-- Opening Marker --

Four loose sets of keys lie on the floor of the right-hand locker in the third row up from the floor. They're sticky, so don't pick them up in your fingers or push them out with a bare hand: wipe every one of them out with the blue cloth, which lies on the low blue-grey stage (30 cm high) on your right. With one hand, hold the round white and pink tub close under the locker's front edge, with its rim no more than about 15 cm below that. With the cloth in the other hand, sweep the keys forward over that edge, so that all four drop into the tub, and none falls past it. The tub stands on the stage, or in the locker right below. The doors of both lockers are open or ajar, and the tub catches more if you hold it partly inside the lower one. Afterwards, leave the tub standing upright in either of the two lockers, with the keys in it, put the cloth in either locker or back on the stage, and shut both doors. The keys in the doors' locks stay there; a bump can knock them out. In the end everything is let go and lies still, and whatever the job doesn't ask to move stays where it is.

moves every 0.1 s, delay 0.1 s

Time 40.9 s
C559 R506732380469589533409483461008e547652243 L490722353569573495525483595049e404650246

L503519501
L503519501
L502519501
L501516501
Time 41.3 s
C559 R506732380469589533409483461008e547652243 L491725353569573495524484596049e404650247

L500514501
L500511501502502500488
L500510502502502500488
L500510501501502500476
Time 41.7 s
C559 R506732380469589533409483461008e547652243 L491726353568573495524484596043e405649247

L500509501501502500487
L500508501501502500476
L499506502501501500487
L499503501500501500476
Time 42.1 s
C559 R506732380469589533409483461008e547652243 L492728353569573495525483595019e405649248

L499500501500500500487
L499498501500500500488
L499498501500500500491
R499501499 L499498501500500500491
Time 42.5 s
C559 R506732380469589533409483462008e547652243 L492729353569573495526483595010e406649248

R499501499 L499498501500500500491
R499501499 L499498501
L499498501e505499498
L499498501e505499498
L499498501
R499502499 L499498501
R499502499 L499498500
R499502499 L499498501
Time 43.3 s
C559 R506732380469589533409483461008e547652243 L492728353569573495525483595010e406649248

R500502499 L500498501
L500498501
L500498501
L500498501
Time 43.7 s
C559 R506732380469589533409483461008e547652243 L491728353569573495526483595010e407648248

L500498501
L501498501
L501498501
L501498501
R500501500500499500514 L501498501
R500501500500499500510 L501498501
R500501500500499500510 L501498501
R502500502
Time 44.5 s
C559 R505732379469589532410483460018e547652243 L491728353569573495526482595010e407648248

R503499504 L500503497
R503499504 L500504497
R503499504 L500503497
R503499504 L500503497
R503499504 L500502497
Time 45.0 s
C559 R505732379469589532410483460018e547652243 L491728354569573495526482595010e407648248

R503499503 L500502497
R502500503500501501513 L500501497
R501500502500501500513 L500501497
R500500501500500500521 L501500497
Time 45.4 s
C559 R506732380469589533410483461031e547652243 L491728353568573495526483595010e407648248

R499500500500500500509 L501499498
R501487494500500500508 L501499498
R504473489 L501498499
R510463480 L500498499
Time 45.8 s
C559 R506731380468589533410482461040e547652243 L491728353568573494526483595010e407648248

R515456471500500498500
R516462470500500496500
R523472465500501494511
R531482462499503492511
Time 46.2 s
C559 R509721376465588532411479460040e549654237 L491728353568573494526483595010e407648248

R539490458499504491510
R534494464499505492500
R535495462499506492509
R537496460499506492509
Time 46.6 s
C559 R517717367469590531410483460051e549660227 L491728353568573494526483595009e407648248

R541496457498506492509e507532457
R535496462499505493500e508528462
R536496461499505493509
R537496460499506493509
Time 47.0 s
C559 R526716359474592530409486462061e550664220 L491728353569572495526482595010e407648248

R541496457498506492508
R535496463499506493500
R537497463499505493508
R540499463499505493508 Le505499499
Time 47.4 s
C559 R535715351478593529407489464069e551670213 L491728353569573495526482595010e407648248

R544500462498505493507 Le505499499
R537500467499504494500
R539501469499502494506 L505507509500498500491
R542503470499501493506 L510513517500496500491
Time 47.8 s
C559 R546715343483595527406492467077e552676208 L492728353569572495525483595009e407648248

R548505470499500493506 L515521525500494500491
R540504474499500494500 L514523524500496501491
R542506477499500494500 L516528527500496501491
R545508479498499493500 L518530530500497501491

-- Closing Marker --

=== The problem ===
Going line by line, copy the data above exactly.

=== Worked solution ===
Four loose sets of keys lie on the floor of the right-hand locker in the third row up from the floor. They're sticky, so don't pick them up in your fingers or push them out with a bare hand: wipe every one of them out with the blue cloth, which lies on the low blue-grey stage (30 cm high) on your right. With one hand, hold the round white and pink tub close under the locker's front edge, with its rim no more than about 15 cm below that. With the cloth in the other hand, sweep the keys forward over that edge, so that all four drop into the tub, and none falls past it. The tub stands on the stage, or in the locker right below. The doors of both lockers are open or ajar, and the tub catches more if you hold it partly inside the lower one. Afterwards, leave the tub standing upright in either of the two lockers, with the keys in it, put the cloth in either locker or back on the stage, and shut both doors. The keys in the doors' locks stay there; a bump can knock them out. In the end everything is let go and lies still, and whatever the job doesn't ask to move stays where it is.

moves every 0.1 s, delay 0.1 s

Time 40.9 s
C559 R506732380469589533409483461008e547652243 L490722353569573495525483595049e404650246

L503519501
L503519501
L502519501
L501516501
Time 41.3 s
C559 R506732380469589533409483461008e547652243 L491725353569573495524484596049e404650247

L500514501
L500511501502502500488
L500510502502502500488
L500510501501502500476
Time 41.7 s
C559 R506732380469589533409483461008e547652243 L491726353568573495524484596043e405649247

L500509501501502500487
L500508501501502500476
L499506502501501500487
L499503501500501500476
Time 42.1 s
C559 R506732380469589533409483461008e547652243 L492728353569573495525483595019e405649248

L499500501500500500487
L499498501500500500488
L499498501500500500491
R499501499 L499498501500500500491
Time 42.5 s
C559 R506732380469589533409483462008e547652243 L492729353569573495526483595010e406649248

R499501499 L499498501500500500491
R499501499 L499498501
L499498501e505499498
L499498501e505499498
L499498501
R499502499 L499498501
R499502499 L499498500
R499502499 L499498501
Time 43.3 s
C559 R506732380469589533409483461008e547652243 L492728353569573495525483595010e406649248

R500502499 L500498501
L500498501
L500498501
L500498501
Time 43.7 s
C559 R506732380469589533409483461008e547652243 L491728353569573495526483595010e407648248

L500498501
L501498501
L501498501
L501498501
R500501500500499500514 L501498501
R500501500500499500510 L501498501
R500501500500499500510 L501498501
R502500502
Time 44.5 s
C559 R505732379469589532410483460018e547652243 L491728353569573495526482595010e407648248

R503499504 L500503497
R503499504 L500504497
R503499504 L500503497
R503499504 L500503497
R503499504 L500502497
Time 45.0 s
C559 R505732379469589532410483460018e547652243 L491728354569573495526482595010e407648248

R503499503 L500502497
R502500503500501501513 L500501497
R501500502500501500513 L500501497
R500500501500500500521 L501500497
Time 45.4 s
C559 R506732380469589533410483461031e547652243 L491728353568573495526483595010e407648248

R499500500500500500509 L501499498
R501487494500500500508 L501499498
R504473489 L501498499
R510463480 L500498499
Time 45.8 s
C559 R506731380468589533410482461040e547652243 L491728353568573494526483595010e407648248

R515456471500500498500
R516462470500500496500
R523472465500501494511
R531482462499503492511
Time 46.2 s
C559 R509721376465588532411479460040e549654237 L491728353568573494526483595010e407648248

R539490458499504491510
R534494464499505492500
R535495462499506492509
R537496460499506492509
Time 46.6 s
C559 R517717367469590531410483460051e549660227 L491728353568573494526483595009e407648248

R541496457498506492509e507532457
R535496462499505493500e508528462
R536496461499505493509
R537496460499506493509
Time 47.0 s
C559 R526716359474592530409486462061e550664220 L491728353569572495526482595010e407648248

R541496457498506492508
R535496463499506493500
R537497463499505493508
R540499463499505493508 Le505499499
Time 47.4 s
C559 R535715351478593529407489464069e551670213 L491728353569573495526482595010e407648248

R544500462498505493507 Le505499499
R537500467499504494500
R539501469499502494506 L505507509500498500491
R542503470499501493506 L510513517500496500491
Time 47.8 s
C559 R546715343483595527406492467077e552676208 L492728353569572495525483595009e407648248

R548505470499500493506 L515521525500494500491
R540504474499500494500 L514523524500496501491
R542506477499500494500 L516528527500496501491
R545508479498499493500 L518530530500497501491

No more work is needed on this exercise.